Evaluators preferred the ChatGPT response 79% of the time.
Chatbot responses were rated of significantly higher quality than the online doctors.
Judges gave a rating of good or very good quality of information nearly 4-times more often to the Chatbot responses.
Chatbot was rated far more empathetic than doctors, earning a rating empathetic or very empathetic nearly 10x more often the doctors.
There was no shortage of online critique of this study. Best was from Ben Recht, a machine learning computer scientist at the University of California Berkley.
First, he noted that the “physician evaluators” are a subset of authors, which he felt was disqualifying since the comparison was a subjective evaluation. Second, Recht wrote that no one who goes to Reddit for medical advice expects a long empathetic response—that is not how things get upvoted. Third, he was especially put off by adding statistics to a subjective review. “As if adding some confidence intervals makes this farce into science.”
These are strongly worded but reasonable critiques. I normally stake out the skeptical/critical position of medical evidence. Here I am more positive, and see more forest than trees in this paper.
I laud the authors for their restraint. In the second sentence of the conclusion, they call for “further exploration of this technology in clinical settings.” They then call for randomized controlled trials. There were no causal inferences, no excessive spin. The authors also wrote an extensive, fair and candid limitations section.
I’d also defend the choice of the surrogate marker of doctors from Reddit. This is the first pitch in the first inning. A year ago, almost no one could have imagined Chatbot. Privacy concerns precluded use of actual patient data.
Lead author John Ayers also noted that doctors on Reddit are answering voluntarily and publicly, which creates a game of reputation. (Also, it’s not as if the current medical literature isn’t full of low-value surrogate markers--HbA1c, BNP, ejection fraction, and heart failure hospitalizations.)
The comparison here is not Chatbot vs in-person care from someone’s private doctor but to online responses from a partitioner that faces a daily deluge of patient requests. I am a specialist and spend increasing amounts of my time on patient messages. A primary care clinician surely faces manyfold more than I do.
Look at the responses in the paper. Yes, they are wordy, but this is from an earlier version of Chatbot. Future iterations will improve in accuracy and succinctness.
Another line of criticism, easily rebutted, is the notion that a doctor who has a relationship with a patient would be better able to answer these questions than any Chatbot.
While that may be true in theory, in practice, in 2023, I would argue that scant few people have relationships with their primary care clinician. And deterioration of patient-doctor relationships are on a steep decline. Exhibit A: the rise in walk-in clinics.
I, too, wish the authors wrote this as a subjective review rather than a scientific paper. Recht is right, there was no need for confidence intervals or p-values. But this does not diminish the significance of the observations. It doesn’t matter if the Chatbot responses were statistically significantly better. Even if the Chatbot got close it would be worthy of further study.

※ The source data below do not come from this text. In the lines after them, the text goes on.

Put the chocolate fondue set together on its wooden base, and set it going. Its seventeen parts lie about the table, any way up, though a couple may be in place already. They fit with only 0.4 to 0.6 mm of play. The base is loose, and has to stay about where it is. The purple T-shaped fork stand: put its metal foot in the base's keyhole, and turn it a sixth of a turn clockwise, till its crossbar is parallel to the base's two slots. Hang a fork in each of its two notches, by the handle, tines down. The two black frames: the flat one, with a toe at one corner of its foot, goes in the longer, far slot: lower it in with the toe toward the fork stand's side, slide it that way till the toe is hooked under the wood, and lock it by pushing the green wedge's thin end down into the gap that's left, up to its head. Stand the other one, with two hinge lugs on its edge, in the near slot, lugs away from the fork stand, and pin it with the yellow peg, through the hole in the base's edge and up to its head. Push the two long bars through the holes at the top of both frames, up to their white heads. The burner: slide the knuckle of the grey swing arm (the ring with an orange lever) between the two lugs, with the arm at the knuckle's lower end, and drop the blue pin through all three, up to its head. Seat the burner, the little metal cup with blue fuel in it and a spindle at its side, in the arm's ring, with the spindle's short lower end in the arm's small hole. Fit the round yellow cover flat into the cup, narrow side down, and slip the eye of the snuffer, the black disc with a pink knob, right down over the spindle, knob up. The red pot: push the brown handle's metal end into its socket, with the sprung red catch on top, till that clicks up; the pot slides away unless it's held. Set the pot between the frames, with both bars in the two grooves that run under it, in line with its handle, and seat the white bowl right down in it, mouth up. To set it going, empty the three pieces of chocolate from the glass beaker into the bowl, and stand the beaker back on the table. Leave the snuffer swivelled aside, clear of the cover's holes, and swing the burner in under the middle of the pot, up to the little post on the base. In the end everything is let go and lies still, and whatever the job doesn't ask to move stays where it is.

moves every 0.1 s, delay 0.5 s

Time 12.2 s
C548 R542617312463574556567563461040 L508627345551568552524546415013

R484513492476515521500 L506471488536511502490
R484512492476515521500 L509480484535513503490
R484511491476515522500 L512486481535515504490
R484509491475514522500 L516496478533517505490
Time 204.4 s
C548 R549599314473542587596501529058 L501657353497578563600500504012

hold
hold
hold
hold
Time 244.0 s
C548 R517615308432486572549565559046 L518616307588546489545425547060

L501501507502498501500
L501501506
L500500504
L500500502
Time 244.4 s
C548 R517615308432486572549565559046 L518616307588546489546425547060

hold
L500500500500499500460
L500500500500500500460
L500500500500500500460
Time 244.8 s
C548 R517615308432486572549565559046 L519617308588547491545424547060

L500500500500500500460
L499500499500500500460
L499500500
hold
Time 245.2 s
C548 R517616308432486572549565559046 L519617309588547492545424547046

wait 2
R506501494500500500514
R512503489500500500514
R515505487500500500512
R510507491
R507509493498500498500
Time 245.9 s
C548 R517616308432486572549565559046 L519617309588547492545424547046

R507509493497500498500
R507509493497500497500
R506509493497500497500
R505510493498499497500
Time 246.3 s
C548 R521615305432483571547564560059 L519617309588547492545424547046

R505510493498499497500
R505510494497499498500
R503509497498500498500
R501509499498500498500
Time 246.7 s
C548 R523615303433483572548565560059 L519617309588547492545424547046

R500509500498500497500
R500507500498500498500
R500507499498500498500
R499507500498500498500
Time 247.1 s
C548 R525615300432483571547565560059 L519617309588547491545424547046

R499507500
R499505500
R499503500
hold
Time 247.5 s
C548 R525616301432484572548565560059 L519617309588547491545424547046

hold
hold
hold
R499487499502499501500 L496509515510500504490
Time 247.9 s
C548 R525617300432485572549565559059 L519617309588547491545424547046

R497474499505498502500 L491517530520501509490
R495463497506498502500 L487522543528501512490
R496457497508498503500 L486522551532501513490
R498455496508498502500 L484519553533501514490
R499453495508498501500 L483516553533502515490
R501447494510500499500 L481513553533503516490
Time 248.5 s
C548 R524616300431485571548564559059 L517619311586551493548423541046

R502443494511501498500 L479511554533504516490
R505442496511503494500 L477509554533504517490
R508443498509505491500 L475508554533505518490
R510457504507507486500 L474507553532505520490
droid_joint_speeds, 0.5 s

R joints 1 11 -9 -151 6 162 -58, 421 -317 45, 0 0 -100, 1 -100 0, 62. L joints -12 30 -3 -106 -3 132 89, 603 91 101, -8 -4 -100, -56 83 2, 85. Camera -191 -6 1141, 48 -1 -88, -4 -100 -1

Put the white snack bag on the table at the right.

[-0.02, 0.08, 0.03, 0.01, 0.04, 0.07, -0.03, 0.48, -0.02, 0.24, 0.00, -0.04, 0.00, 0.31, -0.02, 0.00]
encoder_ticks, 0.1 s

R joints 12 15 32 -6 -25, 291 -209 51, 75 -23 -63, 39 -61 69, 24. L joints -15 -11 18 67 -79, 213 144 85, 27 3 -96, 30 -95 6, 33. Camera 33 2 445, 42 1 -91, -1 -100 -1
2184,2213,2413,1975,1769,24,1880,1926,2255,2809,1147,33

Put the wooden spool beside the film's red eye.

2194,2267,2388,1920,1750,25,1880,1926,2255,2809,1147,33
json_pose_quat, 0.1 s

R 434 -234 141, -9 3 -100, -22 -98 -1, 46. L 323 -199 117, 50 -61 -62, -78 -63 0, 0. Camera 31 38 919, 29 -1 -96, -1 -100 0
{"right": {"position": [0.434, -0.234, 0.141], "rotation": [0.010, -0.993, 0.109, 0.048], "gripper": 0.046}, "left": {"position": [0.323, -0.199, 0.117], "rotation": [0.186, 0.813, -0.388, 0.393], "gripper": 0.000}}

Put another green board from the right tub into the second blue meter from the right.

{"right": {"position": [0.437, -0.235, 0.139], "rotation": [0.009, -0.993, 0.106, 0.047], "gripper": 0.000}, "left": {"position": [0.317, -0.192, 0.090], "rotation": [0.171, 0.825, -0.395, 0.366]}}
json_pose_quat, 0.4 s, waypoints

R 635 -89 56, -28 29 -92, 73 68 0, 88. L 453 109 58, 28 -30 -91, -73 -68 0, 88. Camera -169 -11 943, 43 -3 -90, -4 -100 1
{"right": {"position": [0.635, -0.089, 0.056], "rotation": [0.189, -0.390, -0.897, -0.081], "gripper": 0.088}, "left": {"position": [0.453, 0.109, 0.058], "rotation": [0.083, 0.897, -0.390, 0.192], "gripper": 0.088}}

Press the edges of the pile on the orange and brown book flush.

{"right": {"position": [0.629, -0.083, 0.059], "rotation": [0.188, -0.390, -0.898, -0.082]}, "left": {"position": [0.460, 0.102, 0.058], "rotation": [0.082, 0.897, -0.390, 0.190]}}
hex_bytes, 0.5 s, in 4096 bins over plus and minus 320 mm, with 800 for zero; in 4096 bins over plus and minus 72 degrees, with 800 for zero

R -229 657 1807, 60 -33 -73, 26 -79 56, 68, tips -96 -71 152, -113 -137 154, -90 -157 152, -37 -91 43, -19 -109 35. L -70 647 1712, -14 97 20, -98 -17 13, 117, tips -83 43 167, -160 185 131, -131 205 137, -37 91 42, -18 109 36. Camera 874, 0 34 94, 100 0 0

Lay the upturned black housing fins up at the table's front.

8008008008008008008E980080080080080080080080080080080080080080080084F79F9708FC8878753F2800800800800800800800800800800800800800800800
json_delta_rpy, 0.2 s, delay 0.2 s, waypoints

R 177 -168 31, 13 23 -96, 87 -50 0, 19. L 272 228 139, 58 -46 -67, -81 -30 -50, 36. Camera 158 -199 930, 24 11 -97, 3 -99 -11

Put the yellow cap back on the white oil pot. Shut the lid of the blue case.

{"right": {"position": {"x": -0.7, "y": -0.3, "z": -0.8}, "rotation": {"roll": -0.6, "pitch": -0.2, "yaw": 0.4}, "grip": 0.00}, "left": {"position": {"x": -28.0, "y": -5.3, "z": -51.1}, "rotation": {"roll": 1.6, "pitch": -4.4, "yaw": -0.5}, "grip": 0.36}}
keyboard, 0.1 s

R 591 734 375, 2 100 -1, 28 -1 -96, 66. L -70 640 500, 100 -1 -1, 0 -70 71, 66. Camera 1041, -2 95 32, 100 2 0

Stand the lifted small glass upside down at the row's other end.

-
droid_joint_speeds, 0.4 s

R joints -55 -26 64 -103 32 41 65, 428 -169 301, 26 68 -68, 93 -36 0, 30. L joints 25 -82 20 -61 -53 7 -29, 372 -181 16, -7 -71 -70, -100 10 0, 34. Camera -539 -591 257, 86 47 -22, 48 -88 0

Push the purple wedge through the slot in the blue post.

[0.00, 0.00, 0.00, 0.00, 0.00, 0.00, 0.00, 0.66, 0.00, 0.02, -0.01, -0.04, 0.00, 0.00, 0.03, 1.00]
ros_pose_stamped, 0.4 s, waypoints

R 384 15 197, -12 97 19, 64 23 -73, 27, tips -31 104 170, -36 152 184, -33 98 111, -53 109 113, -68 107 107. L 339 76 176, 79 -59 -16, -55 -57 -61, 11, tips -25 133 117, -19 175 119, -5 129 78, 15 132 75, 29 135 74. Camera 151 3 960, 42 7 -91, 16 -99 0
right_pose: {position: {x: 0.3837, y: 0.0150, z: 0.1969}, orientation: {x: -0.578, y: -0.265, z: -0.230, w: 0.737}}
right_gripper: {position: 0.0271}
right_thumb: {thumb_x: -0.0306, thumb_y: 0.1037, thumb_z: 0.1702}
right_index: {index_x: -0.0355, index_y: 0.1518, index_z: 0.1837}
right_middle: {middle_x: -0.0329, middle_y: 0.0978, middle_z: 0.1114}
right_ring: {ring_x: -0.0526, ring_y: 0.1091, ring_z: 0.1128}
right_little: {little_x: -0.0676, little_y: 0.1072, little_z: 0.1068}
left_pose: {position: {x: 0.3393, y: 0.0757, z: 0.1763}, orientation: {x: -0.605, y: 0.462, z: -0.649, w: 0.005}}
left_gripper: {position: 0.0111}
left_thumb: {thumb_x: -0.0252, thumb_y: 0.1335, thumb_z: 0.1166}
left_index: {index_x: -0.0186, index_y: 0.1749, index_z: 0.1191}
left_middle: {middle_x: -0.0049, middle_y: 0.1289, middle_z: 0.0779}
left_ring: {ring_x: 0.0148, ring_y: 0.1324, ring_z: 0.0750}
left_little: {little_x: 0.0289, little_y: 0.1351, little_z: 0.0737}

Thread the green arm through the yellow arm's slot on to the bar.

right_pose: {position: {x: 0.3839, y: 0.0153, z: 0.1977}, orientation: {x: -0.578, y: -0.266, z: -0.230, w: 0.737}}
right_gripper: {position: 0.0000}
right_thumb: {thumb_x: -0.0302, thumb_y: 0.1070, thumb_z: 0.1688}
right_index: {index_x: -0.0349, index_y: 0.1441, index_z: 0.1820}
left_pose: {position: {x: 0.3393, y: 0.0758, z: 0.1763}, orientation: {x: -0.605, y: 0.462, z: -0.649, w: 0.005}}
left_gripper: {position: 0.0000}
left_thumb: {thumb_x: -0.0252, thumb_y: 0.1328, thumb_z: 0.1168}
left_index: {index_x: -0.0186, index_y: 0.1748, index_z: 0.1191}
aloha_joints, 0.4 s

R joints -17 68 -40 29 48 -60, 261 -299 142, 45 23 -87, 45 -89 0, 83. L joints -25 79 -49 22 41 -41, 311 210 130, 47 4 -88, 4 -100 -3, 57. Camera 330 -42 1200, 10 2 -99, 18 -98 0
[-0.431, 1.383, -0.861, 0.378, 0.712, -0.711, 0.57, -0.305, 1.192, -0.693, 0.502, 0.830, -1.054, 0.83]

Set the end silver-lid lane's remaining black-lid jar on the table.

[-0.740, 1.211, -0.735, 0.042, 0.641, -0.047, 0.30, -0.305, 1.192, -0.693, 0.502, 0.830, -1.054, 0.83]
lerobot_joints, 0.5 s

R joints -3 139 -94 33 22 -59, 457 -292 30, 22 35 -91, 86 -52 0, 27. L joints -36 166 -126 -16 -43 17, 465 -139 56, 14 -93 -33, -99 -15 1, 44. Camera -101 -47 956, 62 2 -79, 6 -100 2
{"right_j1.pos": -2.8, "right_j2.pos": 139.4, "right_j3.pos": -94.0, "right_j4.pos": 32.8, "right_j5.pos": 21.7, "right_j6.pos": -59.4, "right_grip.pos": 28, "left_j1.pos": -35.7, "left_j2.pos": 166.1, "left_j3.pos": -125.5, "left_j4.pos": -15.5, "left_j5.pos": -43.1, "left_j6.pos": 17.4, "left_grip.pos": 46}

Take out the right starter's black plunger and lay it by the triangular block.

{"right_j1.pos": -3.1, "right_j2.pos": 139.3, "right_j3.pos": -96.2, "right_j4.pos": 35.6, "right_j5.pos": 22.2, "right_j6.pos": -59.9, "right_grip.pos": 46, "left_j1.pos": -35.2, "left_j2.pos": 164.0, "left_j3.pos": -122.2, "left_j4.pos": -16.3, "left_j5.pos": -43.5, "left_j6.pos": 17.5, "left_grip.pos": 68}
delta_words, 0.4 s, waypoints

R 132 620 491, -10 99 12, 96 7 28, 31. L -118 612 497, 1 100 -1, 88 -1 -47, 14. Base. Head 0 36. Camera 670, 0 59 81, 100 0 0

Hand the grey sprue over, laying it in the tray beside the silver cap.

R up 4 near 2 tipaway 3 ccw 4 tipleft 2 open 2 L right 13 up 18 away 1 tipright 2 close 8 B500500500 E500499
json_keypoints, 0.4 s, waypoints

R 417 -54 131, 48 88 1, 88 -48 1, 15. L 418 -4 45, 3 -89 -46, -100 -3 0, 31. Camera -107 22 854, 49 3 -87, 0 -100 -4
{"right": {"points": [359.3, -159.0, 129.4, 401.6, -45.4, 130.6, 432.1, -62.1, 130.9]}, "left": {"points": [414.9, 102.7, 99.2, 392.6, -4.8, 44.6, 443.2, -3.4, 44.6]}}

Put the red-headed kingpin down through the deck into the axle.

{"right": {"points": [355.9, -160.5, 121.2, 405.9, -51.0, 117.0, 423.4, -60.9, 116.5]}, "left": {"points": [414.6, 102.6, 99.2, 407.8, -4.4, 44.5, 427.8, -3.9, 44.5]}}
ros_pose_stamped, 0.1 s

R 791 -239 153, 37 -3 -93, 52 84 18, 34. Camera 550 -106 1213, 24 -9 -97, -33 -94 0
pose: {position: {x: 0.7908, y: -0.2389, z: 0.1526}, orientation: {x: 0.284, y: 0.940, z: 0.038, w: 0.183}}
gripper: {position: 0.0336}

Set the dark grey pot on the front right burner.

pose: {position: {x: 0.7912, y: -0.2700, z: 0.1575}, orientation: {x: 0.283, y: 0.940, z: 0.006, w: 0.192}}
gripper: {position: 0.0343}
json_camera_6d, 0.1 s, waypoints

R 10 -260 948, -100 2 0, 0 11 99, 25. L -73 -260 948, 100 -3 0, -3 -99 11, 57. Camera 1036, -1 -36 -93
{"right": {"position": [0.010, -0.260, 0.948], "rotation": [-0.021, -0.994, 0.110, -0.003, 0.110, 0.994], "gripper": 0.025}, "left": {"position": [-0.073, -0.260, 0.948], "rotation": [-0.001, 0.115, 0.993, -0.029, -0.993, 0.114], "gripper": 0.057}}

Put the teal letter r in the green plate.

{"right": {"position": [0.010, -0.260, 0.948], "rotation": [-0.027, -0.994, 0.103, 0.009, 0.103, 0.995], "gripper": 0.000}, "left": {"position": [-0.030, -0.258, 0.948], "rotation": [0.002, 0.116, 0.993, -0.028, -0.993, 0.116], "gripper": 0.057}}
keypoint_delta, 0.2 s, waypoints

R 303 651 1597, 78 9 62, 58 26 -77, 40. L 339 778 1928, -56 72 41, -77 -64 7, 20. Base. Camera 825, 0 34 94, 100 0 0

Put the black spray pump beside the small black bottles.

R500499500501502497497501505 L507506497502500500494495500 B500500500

I stand by my contention that this is an inflection point. Chatbots can pass medical exams. Chatbots do not fatigue; they do not get annoyed; they can scan wordy requests, and answer at all hours. And they draw from the vastness of knowledge on the Internet.
When we were writing chart notes in pen, sending letters via slow-mail, putting nickels into machines to copy journal articles, we could not have imagined the world of email, electronic health records, computers-in-our-pockets and instant communication with a global audience.
We had no idea that one day soon we would be able to look up facts in seconds and learn to do procedures from YouTube videos.
This is the frame with which I see large language models. The concern is not whether doctors will be replaced with AI, but how best to use this new tool to help people.